上記の処理において、itemsがnullだった場合、例外が発生してしまいます。

itemsがnullの時はresultに空の配列が返るように書きたい時、null合体演算子とオプショナルチェーン演算子を組み合わせて次のように書く事ができます。

const result = items?.map(item => item.numA) ?? [];

上記を見て、「なんだか呪文のようだ」と思われるでしょうか。
しかし、null合体演算子もオプショナルチェーン演算子も使わずに上記を書こうとしたら、どれだけ長ったらしいコードになるか想像してみると、「これで良い」と思えるようになるかもしれません。

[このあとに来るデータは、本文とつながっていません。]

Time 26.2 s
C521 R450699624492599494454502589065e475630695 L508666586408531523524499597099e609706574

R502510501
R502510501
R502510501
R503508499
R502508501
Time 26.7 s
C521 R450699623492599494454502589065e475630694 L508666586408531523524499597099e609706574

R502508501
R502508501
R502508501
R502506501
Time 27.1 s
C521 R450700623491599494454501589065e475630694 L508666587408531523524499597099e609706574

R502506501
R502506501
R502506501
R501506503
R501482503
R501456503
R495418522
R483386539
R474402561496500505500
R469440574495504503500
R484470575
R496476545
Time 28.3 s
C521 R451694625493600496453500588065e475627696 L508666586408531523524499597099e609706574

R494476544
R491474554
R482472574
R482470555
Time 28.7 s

もちろん、上記の書き方に慣れていない人の為に敢えて冗長な書き方をするという選択肢もあると思います。

`${year}年`

この書き方は、テンプレートリテラルと呼ばれる書き方です。シングルクォートではなくバッククォートで囲うことにご注意ください。

文字列の中に変数を${変数名}の形式で埋め込むことができます。

これまで次のように書いていた場合、

const result = d.getFullYear() + '' + d.getMonth() + '' + d.getDate() + '';

次のように書けます。

const d = new Date();
const result = `${d.getFullYear()}${d.getMonth()}${d.getDate()}日`;
console.log(result);  // "2022年6月5日"

この例だと良さが分からないかもしれませんが、改行含みのHTMLテキストなどを定義する時等、便利に記述できます。

async/await

fetch関数のようなPromiseを返す非同期関数の呼び出しの際に、then()を使わずにawaitを使って「同期的に見える」書き方ができます。

then()を使った従来の記述
fetch(url)
	.then( response => response.json() )
	.then( data => {
		// dataの処理
		console.log(data.Message);
	});
awaitを使った同期的に見える記述
const response = await fetch(url);
const data = await response.json();
// dataの処理
console.log(data.Mesage);

詳しくは以前書いた記事などを参考にどうぞ。

yield i

最後に控えるは、ジェネレータ関数です。

以前書いた記事から抜粋します。

ジェネレータとは、イテレータを生成する為の仕組みです。
イテレータとは、配列のような繰り返し構造を持つデータにアクセスする為の仕組みです。

ジェネレータは、関数名の後ろに*を付け、内部でyieldを実行することで定義することができます。

function* mygenerator(){
  let count = 0;
  count++;
  yield count;
  count++;
  yield count;
  count++;
  yield count;
}

このmygeneratorは、次のように使います。

for (const i of mygenerator()) {
    console.log(i);
}

ログには次のように出力されます。

1
2
3

これは、次の処理と同じ結果です。


for (const i of [1, 2, 3]) {
    console.log(i);
}

ジェネレータがどのように働くか、理解できたでしょうか。

mygeneratorの中でyieldが呼ばれると、mygeneratorは現在のcountを返して一旦処理を停止します。そして、forループから次の値を請求されると、停止した所から処理を再開し、また次のyieldで、値を返します。

mygeneratorの最後まで実行したら、ループ(イテレーション)を終了します。

このような機能を「継続」と呼び、ジェネレータをイテレーション(配列データの繰り返し処理)の為ではなく、コルーチン(処理を一時的に止めたり再開したりする機能)として利用することも可能です。

まとめ

以上、モダンJavaScriptビンゴの回答編でした。

上記の構文は、最新のメジャーなブラウザで利用可能です。
そう、Chromeでも、Edgeでも、Firefoxでも、Operaでも、Safariでも、AndroidでもiOSでも、です。
それらのブラウザであっても、もちろん古いバージョンだと動かなかったりしますが…。

ターゲットブラウザの確認はしっかり行った上で、ぜひ使い倒していきましょう。